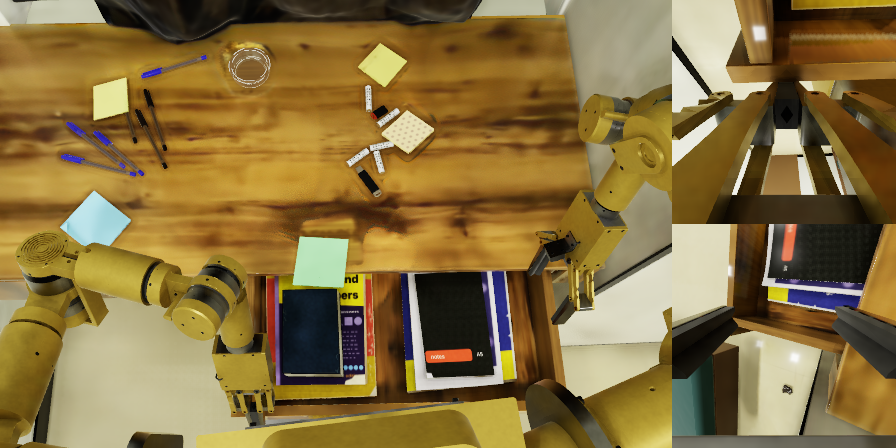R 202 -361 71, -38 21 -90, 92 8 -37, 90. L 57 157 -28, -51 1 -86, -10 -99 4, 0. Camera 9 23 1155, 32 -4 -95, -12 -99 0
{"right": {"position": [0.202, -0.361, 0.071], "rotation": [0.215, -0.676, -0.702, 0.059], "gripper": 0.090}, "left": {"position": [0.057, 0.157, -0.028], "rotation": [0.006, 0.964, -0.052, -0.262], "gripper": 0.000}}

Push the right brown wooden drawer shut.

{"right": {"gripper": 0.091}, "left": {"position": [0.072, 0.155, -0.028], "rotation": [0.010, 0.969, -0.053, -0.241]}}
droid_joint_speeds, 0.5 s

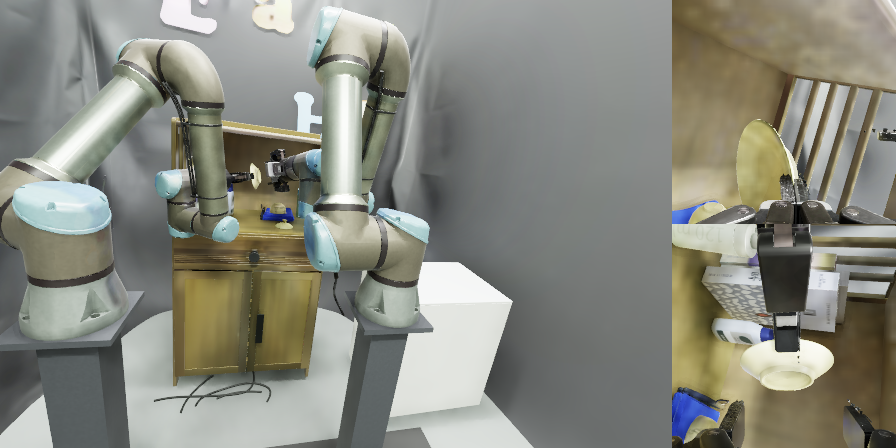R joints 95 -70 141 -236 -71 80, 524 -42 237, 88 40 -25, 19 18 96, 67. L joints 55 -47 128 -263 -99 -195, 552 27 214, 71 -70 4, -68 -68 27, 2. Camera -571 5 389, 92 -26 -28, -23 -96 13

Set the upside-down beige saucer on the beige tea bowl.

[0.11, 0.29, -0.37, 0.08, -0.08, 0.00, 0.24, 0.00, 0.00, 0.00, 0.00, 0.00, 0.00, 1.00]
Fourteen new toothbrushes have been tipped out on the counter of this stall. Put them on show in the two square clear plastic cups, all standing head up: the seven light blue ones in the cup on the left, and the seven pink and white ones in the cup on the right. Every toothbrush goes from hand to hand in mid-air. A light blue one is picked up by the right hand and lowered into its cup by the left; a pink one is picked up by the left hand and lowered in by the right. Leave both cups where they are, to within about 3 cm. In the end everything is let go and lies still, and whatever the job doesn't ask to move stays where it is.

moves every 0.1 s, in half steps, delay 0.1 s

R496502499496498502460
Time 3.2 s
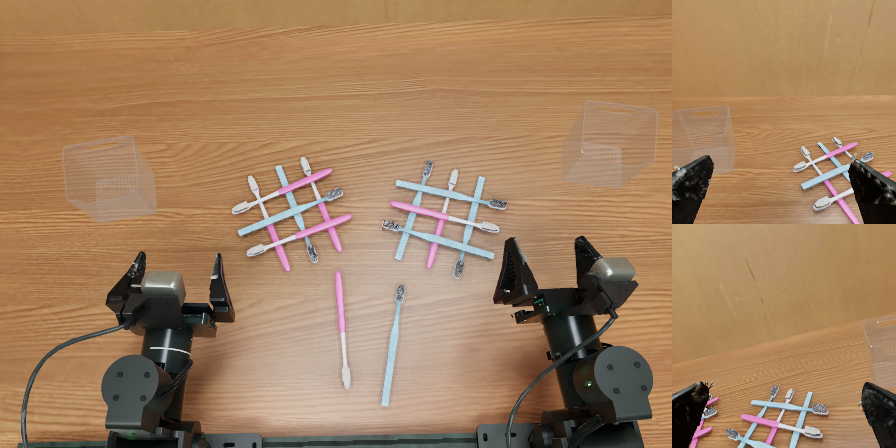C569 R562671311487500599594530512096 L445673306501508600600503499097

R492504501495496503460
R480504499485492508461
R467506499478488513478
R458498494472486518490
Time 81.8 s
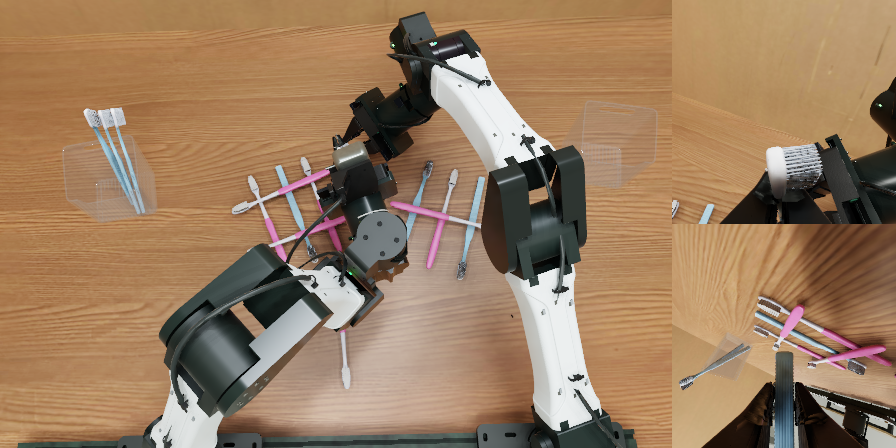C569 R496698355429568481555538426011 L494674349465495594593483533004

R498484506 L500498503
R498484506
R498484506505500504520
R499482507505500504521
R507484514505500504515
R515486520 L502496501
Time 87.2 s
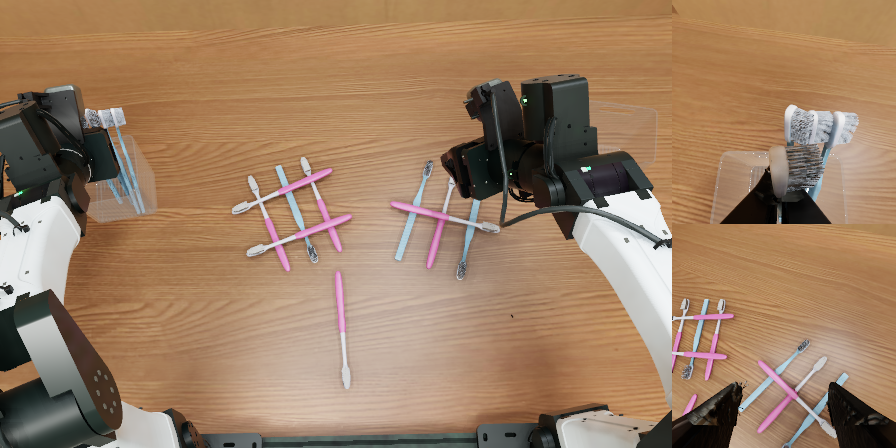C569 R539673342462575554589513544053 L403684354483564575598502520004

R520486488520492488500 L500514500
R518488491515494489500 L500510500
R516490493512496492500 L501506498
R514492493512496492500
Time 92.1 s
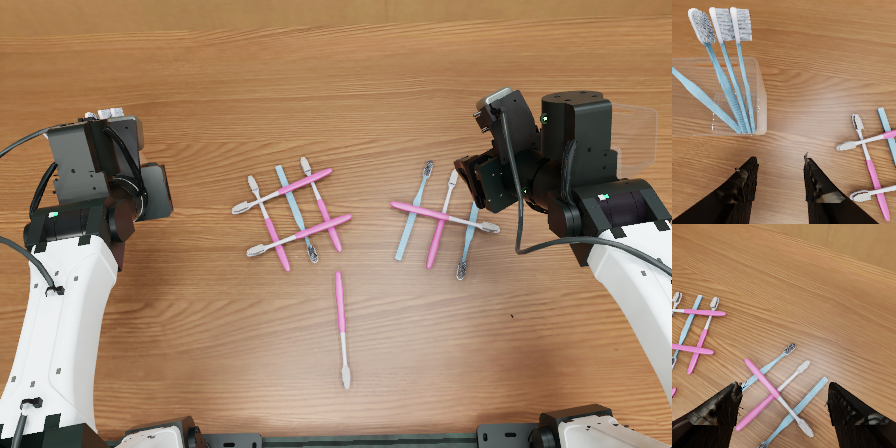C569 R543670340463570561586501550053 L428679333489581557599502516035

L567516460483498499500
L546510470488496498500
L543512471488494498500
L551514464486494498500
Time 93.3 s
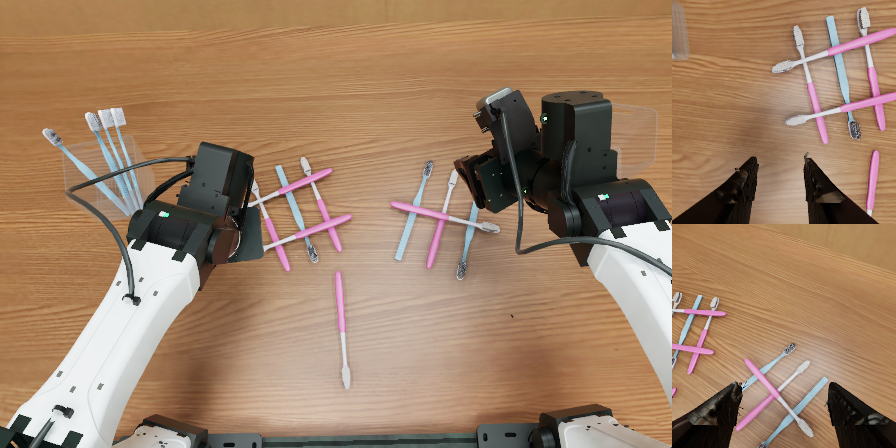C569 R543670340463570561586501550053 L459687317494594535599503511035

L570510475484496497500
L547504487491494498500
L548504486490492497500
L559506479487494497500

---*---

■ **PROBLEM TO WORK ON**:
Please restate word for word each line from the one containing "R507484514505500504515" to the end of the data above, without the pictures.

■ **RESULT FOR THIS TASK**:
R507484514505500504515
R515486520 L502496501
Time 87.2 s
C569 R539673342462575554589513544053 L403684354483564575598502520004

R520486488520492488500 L500514500
R518488491515494489500 L500510500
R516490493512496492500 L501506498
R514492493512496492500
Time 92.1 s
C569 R543670340463570561586501550053 L428679333489581557599502516035

L567516460483498499500
L546510470488496498500
L543512471488494498500
L551514464486494498500
Time 93.3 s
C569 R543670340463570561586501550053 L459687317494594535599503511035

L570510475484496497500
L547504487491494498500
L548504486490492497500
L559506479487494497500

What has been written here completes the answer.